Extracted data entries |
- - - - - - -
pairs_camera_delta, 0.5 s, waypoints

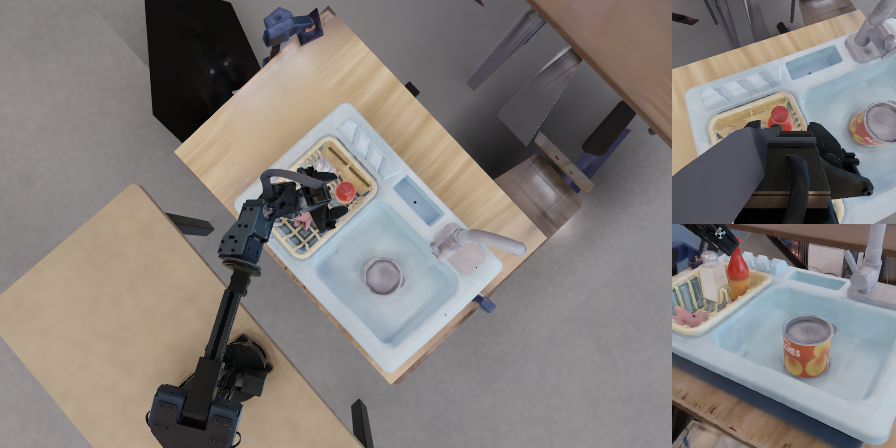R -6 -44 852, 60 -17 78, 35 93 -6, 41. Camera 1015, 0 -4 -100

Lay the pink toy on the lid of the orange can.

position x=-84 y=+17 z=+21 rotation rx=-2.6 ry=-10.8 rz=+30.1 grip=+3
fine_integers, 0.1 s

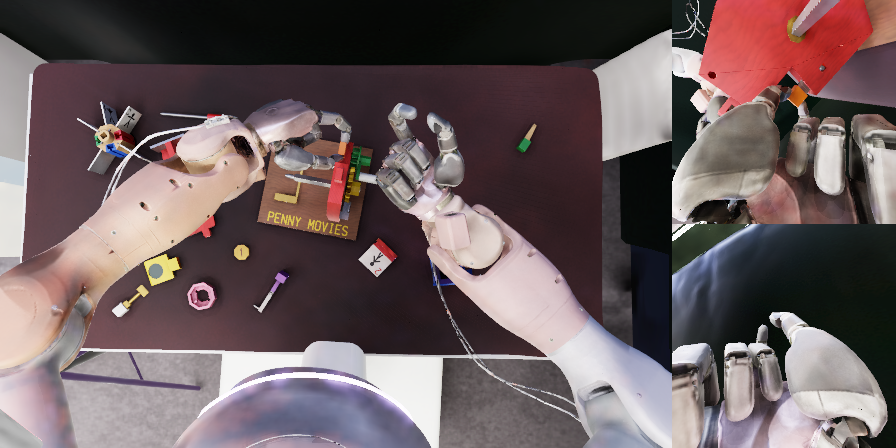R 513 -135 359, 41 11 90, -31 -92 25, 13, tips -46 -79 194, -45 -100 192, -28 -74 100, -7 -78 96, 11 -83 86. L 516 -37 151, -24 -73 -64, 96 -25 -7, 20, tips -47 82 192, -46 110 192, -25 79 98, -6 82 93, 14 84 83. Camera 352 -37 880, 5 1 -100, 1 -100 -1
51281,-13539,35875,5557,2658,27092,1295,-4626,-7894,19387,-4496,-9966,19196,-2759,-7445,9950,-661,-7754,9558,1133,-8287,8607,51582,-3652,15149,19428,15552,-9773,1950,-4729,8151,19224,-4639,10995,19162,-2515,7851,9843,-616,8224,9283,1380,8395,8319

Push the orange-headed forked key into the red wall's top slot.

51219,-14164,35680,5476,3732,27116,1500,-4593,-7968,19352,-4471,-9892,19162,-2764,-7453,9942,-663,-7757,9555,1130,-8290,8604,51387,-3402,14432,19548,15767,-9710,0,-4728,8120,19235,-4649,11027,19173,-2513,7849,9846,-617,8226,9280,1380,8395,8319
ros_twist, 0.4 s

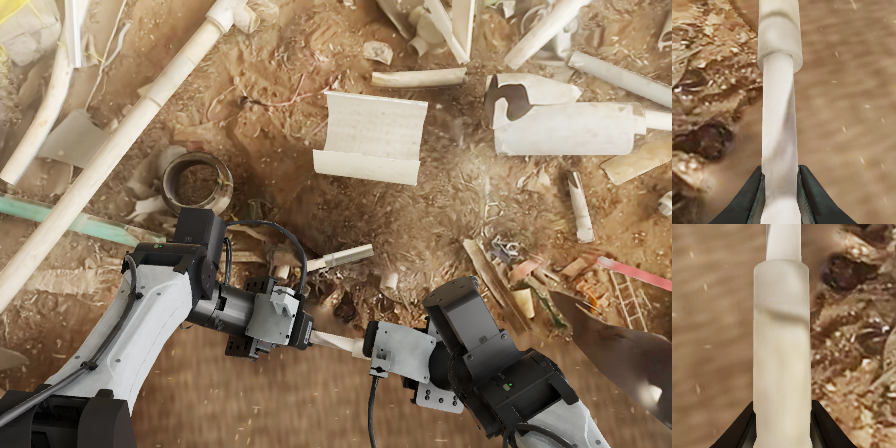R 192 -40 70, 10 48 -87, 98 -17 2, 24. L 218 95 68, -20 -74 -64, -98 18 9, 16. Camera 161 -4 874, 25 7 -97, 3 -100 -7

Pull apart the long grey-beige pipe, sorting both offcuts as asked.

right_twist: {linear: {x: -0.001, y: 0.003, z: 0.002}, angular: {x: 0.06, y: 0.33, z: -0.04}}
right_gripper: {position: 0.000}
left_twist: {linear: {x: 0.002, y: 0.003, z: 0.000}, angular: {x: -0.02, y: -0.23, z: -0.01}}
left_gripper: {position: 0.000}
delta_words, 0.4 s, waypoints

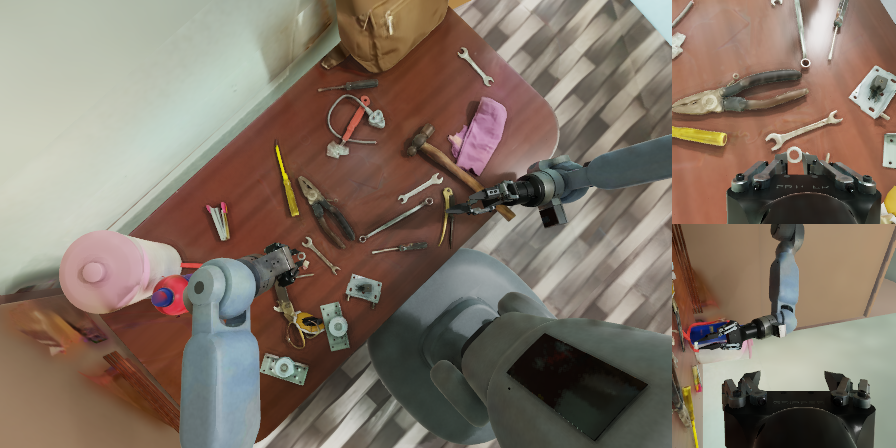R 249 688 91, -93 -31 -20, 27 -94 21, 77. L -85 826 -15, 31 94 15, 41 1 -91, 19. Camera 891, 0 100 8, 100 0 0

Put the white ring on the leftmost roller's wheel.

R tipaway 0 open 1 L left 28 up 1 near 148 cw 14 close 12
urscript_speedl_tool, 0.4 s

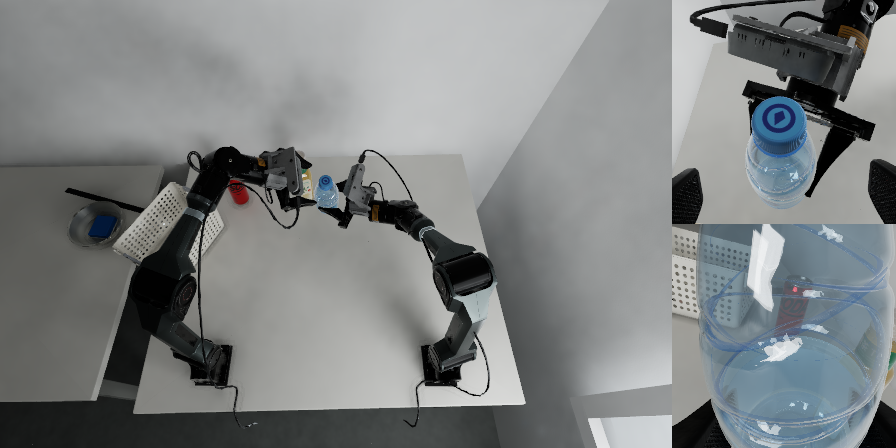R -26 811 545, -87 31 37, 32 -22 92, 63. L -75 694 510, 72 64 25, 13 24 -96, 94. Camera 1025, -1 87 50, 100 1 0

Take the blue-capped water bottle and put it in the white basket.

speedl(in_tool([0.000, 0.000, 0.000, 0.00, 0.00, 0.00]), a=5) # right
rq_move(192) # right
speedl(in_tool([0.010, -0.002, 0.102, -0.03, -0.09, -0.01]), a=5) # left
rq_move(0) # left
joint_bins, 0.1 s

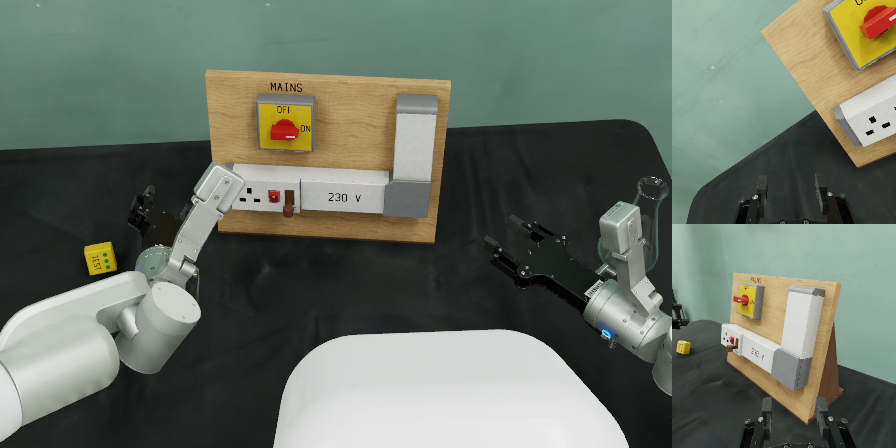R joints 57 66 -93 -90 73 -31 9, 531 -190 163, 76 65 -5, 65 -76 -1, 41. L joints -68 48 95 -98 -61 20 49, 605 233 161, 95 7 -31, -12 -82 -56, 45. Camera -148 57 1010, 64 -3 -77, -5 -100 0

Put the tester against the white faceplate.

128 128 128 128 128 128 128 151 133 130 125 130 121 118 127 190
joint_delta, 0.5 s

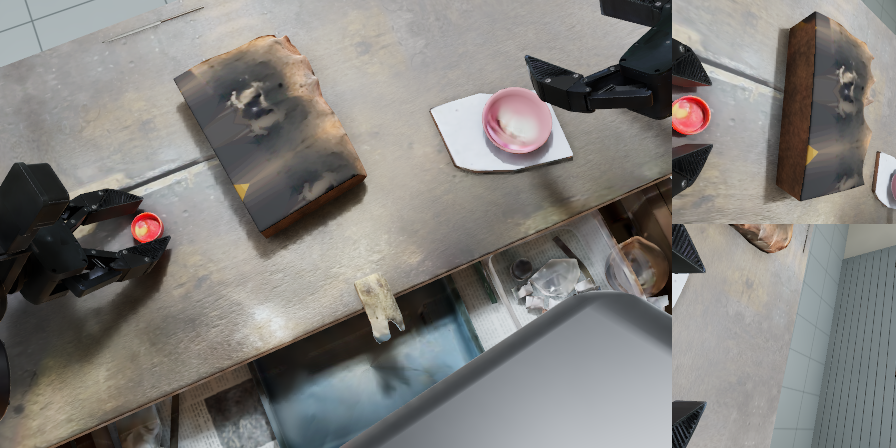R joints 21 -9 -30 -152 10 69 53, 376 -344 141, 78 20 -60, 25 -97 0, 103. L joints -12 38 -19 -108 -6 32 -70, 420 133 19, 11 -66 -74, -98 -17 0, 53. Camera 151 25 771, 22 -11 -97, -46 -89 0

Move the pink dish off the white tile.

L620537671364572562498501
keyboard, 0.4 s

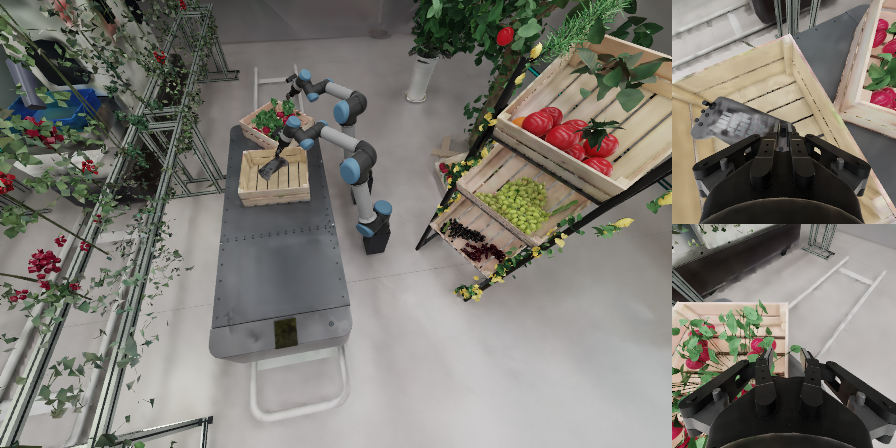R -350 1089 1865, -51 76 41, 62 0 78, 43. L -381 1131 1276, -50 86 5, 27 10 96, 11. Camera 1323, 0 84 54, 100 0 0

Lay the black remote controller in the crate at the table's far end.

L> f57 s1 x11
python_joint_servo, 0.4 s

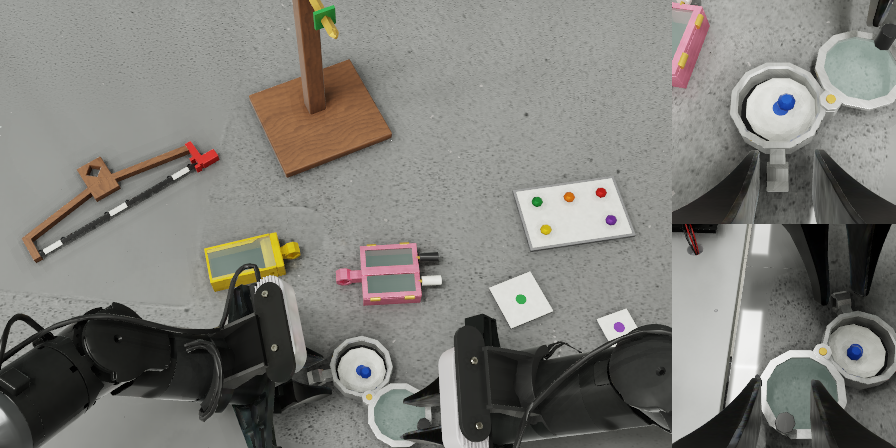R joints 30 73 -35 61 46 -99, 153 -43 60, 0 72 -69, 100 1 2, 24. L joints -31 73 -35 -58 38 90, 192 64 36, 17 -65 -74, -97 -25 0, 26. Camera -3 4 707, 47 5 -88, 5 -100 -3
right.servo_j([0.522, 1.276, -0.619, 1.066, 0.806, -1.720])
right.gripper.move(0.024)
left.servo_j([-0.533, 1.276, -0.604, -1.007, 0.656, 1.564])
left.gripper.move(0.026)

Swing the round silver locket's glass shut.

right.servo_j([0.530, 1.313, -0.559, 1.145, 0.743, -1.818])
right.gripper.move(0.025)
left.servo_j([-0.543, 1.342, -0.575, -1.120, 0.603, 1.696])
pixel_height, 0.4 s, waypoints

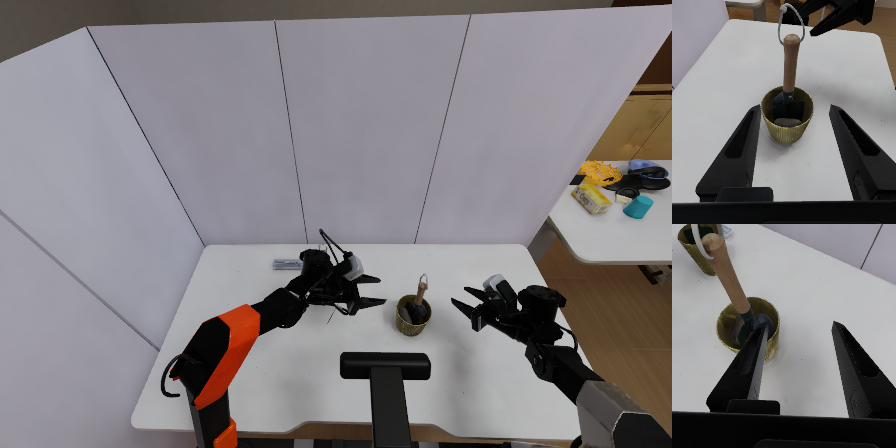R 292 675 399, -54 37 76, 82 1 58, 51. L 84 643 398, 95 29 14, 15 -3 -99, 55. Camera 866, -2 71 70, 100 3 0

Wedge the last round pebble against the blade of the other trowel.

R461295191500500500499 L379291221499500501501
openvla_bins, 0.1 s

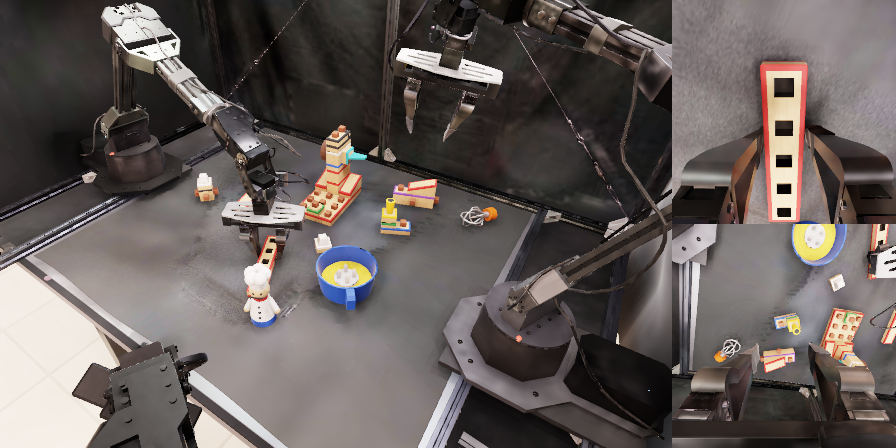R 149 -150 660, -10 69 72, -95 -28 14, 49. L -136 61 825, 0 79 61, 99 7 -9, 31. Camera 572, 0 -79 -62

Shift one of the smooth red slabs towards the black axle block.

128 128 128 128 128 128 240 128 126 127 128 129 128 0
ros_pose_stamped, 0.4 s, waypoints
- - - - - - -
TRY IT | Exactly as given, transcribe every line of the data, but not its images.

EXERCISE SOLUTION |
pairs_camera_delta, 0.5 s, waypoints

R -6 -44 852, 60 -17 78, 35 93 -6, 41. Camera 1015, 0 -4 -100

Lay the pink toy on the lid of the orange can.

position x=-84 y=+17 z=+21 rotation rx=-2.6 ry=-10.8 rz=+30.1 grip=+3
fine_integers, 0.1 s

R 513 -135 359, 41 11 90, -31 -92 25, 13, tips -46 -79 194, -45 -100 192, -28 -74 100, -7 -78 96, 11 -83 86. L 516 -37 151, -24 -73 -64, 96 -25 -7, 20, tips -47 82 192, -46 110 192, -25 79 98, -6 82 93, 14 84 83. Camera 352 -37 880, 5 1 -100, 1 -100 -1
51281,-13539,35875,5557,2658,27092,1295,-4626,-7894,19387,-4496,-9966,19196,-2759,-7445,9950,-661,-7754,9558,1133,-8287,8607,51582,-3652,15149,19428,15552,-9773,1950,-4729,8151,19224,-4639,10995,19162,-2515,7851,9843,-616,8224,9283,1380,8395,8319

Push the orange-headed forked key into the red wall's top slot.

51219,-14164,35680,5476,3732,27116,1500,-4593,-7968,19352,-4471,-9892,19162,-2764,-7453,9942,-663,-7757,9555,1130,-8290,8604,51387,-3402,14432,19548,15767,-9710,0,-4728,8120,19235,-4649,11027,19173,-2513,7849,9846,-617,8226,9280,1380,8395,8319
ros_twist, 0.4 s

R 192 -40 70, 10 48 -87, 98 -17 2, 24. L 218 95 68, -20 -74 -64, -98 18 9, 16. Camera 161 -4 874, 25 7 -97, 3 -100 -7

Pull apart the long grey-beige pipe, sorting both offcuts as asked.

right_twist: {linear: {x: -0.001, y: 0.003, z: 0.002}, angular: {x: 0.06, y: 0.33, z: -0.04}}
right_gripper: {position: 0.000}
left_twist: {linear: {x: 0.002, y: 0.003, z: 0.000}, angular: {x: -0.02, y: -0.23, z: -0.01}}
left_gripper: {position: 0.000}
delta_words, 0.4 s, waypoints

R 249 688 91, -93 -31 -20, 27 -94 21, 77. L -85 826 -15, 31 94 15, 41 1 -91, 19. Camera 891, 0 100 8, 100 0 0

Put the white ring on the leftmost roller's wheel.

R tipaway 0 open 1 L left 28 up 1 near 148 cw 14 close 12
urscript_speedl_tool, 0.4 s

R -26 811 545, -87 31 37, 32 -22 92, 63. L -75 694 510, 72 64 25, 13 24 -96, 94. Camera 1025, -1 87 50, 100 1 0

Take the blue-capped water bottle and put it in the white basket.

speedl(in_tool([0.000, 0.000, 0.000, 0.00, 0.00, 0.00]), a=5) # right
rq_move(192) # right
speedl(in_tool([0.010, -0.002, 0.102, -0.03, -0.09, -0.01]), a=5) # left
rq_move(0) # left
joint_bins, 0.1 s

R joints 57 66 -93 -90 73 -31 9, 531 -190 163, 76 65 -5, 65 -76 -1, 41. L joints -68 48 95 -98 -61 20 49, 605 233 161, 95 7 -31, -12 -82 -56, 45. Camera -148 57 1010, 64 -3 -77, -5 -100 0

Put the tester against the white faceplate.

128 128 128 128 128 128 128 151 133 130 125 130 121 118 127 190
joint_delta, 0.5 s

R joints 21 -9 -30 -152 10 69 53, 376 -344 141, 78 20 -60, 25 -97 0, 103. L joints -12 38 -19 -108 -6 32 -70, 420 133 19, 11 -66 -74, -98 -17 0, 53. Camera 151 25 771, 22 -11 -97, -46 -89 0

Move the pink dish off the white tile.

L620537671364572562498501
keyboard, 0.4 s

R -350 1089 1865, -51 76 41, 62 0 78, 43. L -381 1131 1276, -50 86 5, 27 10 96, 11. Camera 1323, 0 84 54, 100 0 0

Lay the black remote controller in the crate at the table's far end.

L> f57 s1 x11
python_joint_servo, 0.4 s

R joints 30 73 -35 61 46 -99, 153 -43 60, 0 72 -69, 100 1 2, 24. L joints -31 73 -35 -58 38 90, 192 64 36, 17 -65 -74, -97 -25 0, 26. Camera -3 4 707, 47 5 -88, 5 -100 -3
right.servo_j([0.522, 1.276, -0.619, 1.066, 0.806, -1.720])
right.gripper.move(0.024)
left.servo_j([-0.533, 1.276, -0.604, -1.007, 0.656, 1.564])
left.gripper.move(0.026)

Swing the round silver locket's glass shut.

right.servo_j([0.530, 1.313, -0.559, 1.145, 0.743, -1.818])
right.gripper.move(0.025)
left.servo_j([-0.543, 1.342, -0.575, -1.120, 0.603, 1.696])
pixel_height, 0.4 s, waypoints

R 292 675 399, -54 37 76, 82 1 58, 51. L 84 643 398, 95 29 14, 15 -3 -99, 55. Camera 866, -2 71 70, 100 3 0

Wedge the last round pebble against the blade of the other trowel.

R461295191500500500499 L379291221499500501501
openvla_bins, 0.1 s

R 149 -150 660, -10 69 72, -95 -28 14, 49. L -136 61 825, 0 79 61, 99 7 -9, 31. Camera 572, 0 -79 -62

Shift one of the smooth red slabs towards the black axle block.

128 128 128 128 128 128 240 128 126 127 128 129 128 0
ros_pose_stamped, 0.4 s, waypoints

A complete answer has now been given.